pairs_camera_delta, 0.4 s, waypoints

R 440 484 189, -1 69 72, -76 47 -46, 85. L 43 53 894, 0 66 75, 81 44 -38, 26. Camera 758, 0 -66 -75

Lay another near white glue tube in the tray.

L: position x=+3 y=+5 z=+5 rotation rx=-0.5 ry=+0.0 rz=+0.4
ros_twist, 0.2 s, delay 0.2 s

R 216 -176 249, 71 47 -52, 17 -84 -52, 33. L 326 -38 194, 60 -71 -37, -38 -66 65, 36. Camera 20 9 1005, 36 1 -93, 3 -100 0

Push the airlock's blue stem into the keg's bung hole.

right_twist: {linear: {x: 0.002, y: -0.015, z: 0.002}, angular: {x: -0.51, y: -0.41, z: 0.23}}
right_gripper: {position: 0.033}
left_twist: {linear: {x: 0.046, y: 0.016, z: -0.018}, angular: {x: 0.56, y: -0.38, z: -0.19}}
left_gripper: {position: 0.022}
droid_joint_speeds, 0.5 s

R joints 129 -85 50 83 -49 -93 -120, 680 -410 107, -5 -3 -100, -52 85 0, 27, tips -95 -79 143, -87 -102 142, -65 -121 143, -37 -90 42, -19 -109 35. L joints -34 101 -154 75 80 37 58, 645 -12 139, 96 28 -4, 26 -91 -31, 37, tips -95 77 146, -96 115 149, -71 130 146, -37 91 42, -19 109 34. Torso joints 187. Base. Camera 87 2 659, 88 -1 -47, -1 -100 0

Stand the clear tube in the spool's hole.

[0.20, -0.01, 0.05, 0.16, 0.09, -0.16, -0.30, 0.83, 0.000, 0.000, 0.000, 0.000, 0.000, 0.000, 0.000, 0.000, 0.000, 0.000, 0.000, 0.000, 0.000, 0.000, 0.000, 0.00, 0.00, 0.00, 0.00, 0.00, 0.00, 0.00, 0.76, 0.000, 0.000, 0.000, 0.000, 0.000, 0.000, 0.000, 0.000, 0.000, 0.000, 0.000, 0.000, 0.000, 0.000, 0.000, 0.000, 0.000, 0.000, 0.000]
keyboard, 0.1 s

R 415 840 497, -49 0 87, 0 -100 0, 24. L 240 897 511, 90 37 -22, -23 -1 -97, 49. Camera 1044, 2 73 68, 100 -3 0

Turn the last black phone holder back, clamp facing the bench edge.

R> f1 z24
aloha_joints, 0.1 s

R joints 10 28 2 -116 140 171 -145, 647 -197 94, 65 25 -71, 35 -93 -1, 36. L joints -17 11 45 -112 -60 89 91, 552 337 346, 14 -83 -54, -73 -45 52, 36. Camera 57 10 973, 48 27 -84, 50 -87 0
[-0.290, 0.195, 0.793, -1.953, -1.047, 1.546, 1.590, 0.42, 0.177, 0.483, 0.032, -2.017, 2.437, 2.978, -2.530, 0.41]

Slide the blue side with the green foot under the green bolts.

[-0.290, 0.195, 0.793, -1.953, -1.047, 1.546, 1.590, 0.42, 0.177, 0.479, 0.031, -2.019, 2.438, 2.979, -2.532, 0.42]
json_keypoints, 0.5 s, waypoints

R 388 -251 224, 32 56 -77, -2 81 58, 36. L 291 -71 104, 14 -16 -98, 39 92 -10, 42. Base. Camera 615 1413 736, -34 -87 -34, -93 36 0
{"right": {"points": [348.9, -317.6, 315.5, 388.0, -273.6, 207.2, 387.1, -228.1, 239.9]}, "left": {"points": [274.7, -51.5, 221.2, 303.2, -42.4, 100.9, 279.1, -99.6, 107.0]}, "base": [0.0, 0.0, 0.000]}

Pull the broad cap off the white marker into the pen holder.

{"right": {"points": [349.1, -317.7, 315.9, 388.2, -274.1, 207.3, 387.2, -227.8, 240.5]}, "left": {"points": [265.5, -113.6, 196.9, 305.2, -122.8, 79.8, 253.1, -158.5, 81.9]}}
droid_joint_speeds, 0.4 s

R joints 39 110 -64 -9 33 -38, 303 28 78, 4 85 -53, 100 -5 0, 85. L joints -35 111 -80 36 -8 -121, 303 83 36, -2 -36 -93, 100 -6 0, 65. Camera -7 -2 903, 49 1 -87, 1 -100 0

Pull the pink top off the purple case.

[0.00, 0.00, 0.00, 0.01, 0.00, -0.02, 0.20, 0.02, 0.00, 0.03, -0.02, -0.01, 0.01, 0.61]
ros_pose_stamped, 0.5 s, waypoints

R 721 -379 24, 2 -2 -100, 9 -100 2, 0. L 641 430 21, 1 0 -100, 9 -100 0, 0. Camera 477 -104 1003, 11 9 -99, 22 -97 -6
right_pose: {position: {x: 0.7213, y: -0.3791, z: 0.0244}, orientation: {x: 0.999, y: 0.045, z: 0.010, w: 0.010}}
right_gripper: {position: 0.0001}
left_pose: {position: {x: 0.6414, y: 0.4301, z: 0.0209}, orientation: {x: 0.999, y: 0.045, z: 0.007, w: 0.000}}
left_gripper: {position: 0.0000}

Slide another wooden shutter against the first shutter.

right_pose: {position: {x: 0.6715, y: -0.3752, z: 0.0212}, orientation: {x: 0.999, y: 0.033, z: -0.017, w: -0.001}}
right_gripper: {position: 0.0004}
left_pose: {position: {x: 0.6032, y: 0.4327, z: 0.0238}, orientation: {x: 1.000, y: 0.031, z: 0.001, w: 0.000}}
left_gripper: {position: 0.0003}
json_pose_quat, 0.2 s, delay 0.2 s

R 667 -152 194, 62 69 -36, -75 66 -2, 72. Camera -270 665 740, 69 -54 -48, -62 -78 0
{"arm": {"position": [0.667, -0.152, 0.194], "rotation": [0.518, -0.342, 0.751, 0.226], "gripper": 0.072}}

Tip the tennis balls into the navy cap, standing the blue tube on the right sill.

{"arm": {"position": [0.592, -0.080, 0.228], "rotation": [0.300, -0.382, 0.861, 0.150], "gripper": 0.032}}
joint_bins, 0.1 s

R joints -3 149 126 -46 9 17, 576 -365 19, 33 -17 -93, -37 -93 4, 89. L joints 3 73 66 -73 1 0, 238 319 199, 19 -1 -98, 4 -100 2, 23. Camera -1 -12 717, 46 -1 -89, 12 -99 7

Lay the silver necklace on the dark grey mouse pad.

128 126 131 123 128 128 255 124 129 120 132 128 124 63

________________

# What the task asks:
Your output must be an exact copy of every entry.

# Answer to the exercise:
pairs_camera_delta, 0.4 s, waypoints

R 440 484 189, -1 69 72, -76 47 -46, 85. L 43 53 894, 0 66 75, 81 44 -38, 26. Camera 758, 0 -66 -75

Lay another near white glue tube in the tray.

L: position x=+3 y=+5 z=+5 rotation rx=-0.5 ry=+0.0 rz=+0.4
ros_twist, 0.2 s, delay 0.2 s

R 216 -176 249, 71 47 -52, 17 -84 -52, 33. L 326 -38 194, 60 -71 -37, -38 -66 65, 36. Camera 20 9 1005, 36 1 -93, 3 -100 0

Push the airlock's blue stem into the keg's bung hole.

right_twist: {linear: {x: 0.002, y: -0.015, z: 0.002}, angular: {x: -0.51, y: -0.41, z: 0.23}}
right_gripper: {position: 0.033}
left_twist: {linear: {x: 0.046, y: 0.016, z: -0.018}, angular: {x: 0.56, y: -0.38, z: -0.19}}
left_gripper: {position: 0.022}
droid_joint_speeds, 0.5 s

R joints 129 -85 50 83 -49 -93 -120, 680 -410 107, -5 -3 -100, -52 85 0, 27, tips -95 -79 143, -87 -102 142, -65 -121 143, -37 -90 42, -19 -109 35. L joints -34 101 -154 75 80 37 58, 645 -12 139, 96 28 -4, 26 -91 -31, 37, tips -95 77 146, -96 115 149, -71 130 146, -37 91 42, -19 109 34. Torso joints 187. Base. Camera 87 2 659, 88 -1 -47, -1 -100 0

Stand the clear tube in the spool's hole.

[0.20, -0.01, 0.05, 0.16, 0.09, -0.16, -0.30, 0.83, 0.000, 0.000, 0.000, 0.000, 0.000, 0.000, 0.000, 0.000, 0.000, 0.000, 0.000, 0.000, 0.000, 0.000, 0.000, 0.00, 0.00, 0.00, 0.00, 0.00, 0.00, 0.00, 0.76, 0.000, 0.000, 0.000, 0.000, 0.000, 0.000, 0.000, 0.000, 0.000, 0.000, 0.000, 0.000, 0.000, 0.000, 0.000, 0.000, 0.000, 0.000, 0.000]
keyboard, 0.1 s

R 415 840 497, -49 0 87, 0 -100 0, 24. L 240 897 511, 90 37 -22, -23 -1 -97, 49. Camera 1044, 2 73 68, 100 -3 0

Turn the last black phone holder back, clamp facing the bench edge.

R> f1 z24
aloha_joints, 0.1 s

R joints 10 28 2 -116 140 171 -145, 647 -197 94, 65 25 -71, 35 -93 -1, 36. L joints -17 11 45 -112 -60 89 91, 552 337 346, 14 -83 -54, -73 -45 52, 36. Camera 57 10 973, 48 27 -84, 50 -87 0
[-0.290, 0.195, 0.793, -1.953, -1.047, 1.546, 1.590, 0.42, 0.177, 0.483, 0.032, -2.017, 2.437, 2.978, -2.530, 0.41]

Slide the blue side with the green foot under the green bolts.

[-0.290, 0.195, 0.793, -1.953, -1.047, 1.546, 1.590, 0.42, 0.177, 0.479, 0.031, -2.019, 2.438, 2.979, -2.532, 0.42]
json_keypoints, 0.5 s, waypoints

R 388 -251 224, 32 56 -77, -2 81 58, 36. L 291 -71 104, 14 -16 -98, 39 92 -10, 42. Base. Camera 615 1413 736, -34 -87 -34, -93 36 0
{"right": {"points": [348.9, -317.6, 315.5, 388.0, -273.6, 207.2, 387.1, -228.1, 239.9]}, "left": {"points": [274.7, -51.5, 221.2, 303.2, -42.4, 100.9, 279.1, -99.6, 107.0]}, "base": [0.0, 0.0, 0.000]}

Pull the broad cap off the white marker into the pen holder.

{"right": {"points": [349.1, -317.7, 315.9, 388.2, -274.1, 207.3, 387.2, -227.8, 240.5]}, "left": {"points": [265.5, -113.6, 196.9, 305.2, -122.8, 79.8, 253.1, -158.5, 81.9]}}
droid_joint_speeds, 0.4 s

R joints 39 110 -64 -9 33 -38, 303 28 78, 4 85 -53, 100 -5 0, 85. L joints -35 111 -80 36 -8 -121, 303 83 36, -2 -36 -93, 100 -6 0, 65. Camera -7 -2 903, 49 1 -87, 1 -100 0

Pull the pink top off the purple case.

[0.00, 0.00, 0.00, 0.01, 0.00, -0.02, 0.20, 0.02, 0.00, 0.03, -0.02, -0.01, 0.01, 0.61]
ros_pose_stamped, 0.5 s, waypoints

R 721 -379 24, 2 -2 -100, 9 -100 2, 0. L 641 430 21, 1 0 -100, 9 -100 0, 0. Camera 477 -104 1003, 11 9 -99, 22 -97 -6
right_pose: {position: {x: 0.7213, y: -0.3791, z: 0.0244}, orientation: {x: 0.999, y: 0.045, z: 0.010, w: 0.010}}
right_gripper: {position: 0.0001}
left_pose: {position: {x: 0.6414, y: 0.4301, z: 0.0209}, orientation: {x: 0.999, y: 0.045, z: 0.007, w: 0.000}}
left_gripper: {position: 0.0000}

Slide another wooden shutter against the first shutter.

right_pose: {position: {x: 0.6715, y: -0.3752, z: 0.0212}, orientation: {x: 0.999, y: 0.033, z: -0.017, w: -0.001}}
right_gripper: {position: 0.0004}
left_pose: {position: {x: 0.6032, y: 0.4327, z: 0.0238}, orientation: {x: 1.000, y: 0.031, z: 0.001, w: 0.000}}
left_gripper: {position: 0.0003}
json_pose_quat, 0.2 s, delay 0.2 s

R 667 -152 194, 62 69 -36, -75 66 -2, 72. Camera -270 665 740, 69 -54 -48, -62 -78 0
{"arm": {"position": [0.667, -0.152, 0.194], "rotation": [0.518, -0.342, 0.751, 0.226], "gripper": 0.072}}

Tip the tennis balls into the navy cap, standing the blue tube on the right sill.

{"arm": {"position": [0.592, -0.080, 0.228], "rotation": [0.300, -0.382, 0.861, 0.150], "gripper": 0.032}}
joint_bins, 0.1 s

R joints -3 149 126 -46 9 17, 576 -365 19, 33 -17 -93, -37 -93 4, 89. L joints 3 73 66 -73 1 0, 238 319 199, 19 -1 -98, 4 -100 2, 23. Camera -1 -12 717, 46 -1 -89, 12 -99 7

Lay the silver necklace on the dark grey mouse pad.

128 126 131 123 128 128 255 124 129 120 132 128 124 63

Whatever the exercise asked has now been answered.